Land use/cover change is the main reason for the variation of ecosystem carbon storage. The study of the impact of land use on carbon storage has certain reference values for realizing high-quality development in the Yellow River Basin. In this paper, the InVEST model was used to simulate the variation of carbon storage in the Yellow River Basin in 2000, 2005, 2010, 2015, and 2020, and to predict the carbon storage in 2030 in combination with the CA-Markov model, as well as to discuss the impact of land use on carbon storage. The results showed that: (1) The variation trend of carbon storage for different land use types in the Yellow River Basin was different and was mainly manifested as a decrease of cultivated land and unused land, and an increase of forest land, grassland, water, and construction land. The carbon storage in the provincial key development prioritized zone, national development optimized zone, and provincial development optimized zone showed decreasing trends, while the national key development prioritized zone and national major grain producing zone presented a fluctuating downward trend. (2) The ecosystem carbon storage function weakened after 2000, and part of the carbon sink area transformed into a carbon source area.

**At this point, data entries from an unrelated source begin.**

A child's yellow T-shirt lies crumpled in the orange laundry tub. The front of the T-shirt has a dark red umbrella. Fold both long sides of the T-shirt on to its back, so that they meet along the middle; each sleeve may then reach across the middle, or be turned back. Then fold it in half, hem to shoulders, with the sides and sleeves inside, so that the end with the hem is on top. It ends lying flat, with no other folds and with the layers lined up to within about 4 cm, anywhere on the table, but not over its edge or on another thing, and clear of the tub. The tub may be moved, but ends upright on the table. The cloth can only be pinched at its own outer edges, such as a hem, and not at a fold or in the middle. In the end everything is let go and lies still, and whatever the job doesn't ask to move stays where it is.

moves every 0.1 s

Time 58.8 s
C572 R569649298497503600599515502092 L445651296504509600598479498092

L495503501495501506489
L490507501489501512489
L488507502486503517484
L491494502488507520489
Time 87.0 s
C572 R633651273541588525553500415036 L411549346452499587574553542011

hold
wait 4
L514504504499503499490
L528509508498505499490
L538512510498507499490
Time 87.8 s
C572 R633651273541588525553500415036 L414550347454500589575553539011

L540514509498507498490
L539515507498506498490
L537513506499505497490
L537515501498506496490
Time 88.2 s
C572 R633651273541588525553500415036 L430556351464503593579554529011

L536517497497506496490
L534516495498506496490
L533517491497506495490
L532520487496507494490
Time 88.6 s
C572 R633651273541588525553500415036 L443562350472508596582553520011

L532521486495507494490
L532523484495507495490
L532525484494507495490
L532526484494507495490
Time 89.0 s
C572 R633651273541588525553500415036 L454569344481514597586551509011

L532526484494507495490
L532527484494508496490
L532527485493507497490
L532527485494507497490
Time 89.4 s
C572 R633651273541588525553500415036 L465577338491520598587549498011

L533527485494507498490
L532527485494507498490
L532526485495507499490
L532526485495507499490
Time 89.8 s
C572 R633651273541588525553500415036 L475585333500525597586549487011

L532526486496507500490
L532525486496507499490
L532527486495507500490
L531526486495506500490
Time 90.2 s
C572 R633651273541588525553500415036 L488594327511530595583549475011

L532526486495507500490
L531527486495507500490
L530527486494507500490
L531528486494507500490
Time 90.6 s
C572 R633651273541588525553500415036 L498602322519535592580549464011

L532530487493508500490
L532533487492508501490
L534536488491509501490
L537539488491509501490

The area with low carbon storage was distributed in the west of the provincial key ecological function zone, and the area with high carbon storage was concentrated in the south and middle of national key ecological function zone and the east of the provincial key ecological function zone. (3) The carbon loss was largest in the urban expansion scenario (UES), followed by the natural development scenario (NDS) and ecological protection scenario (EPS). The carbon storage of different scenarios presented significant positive correlations with land use intensity.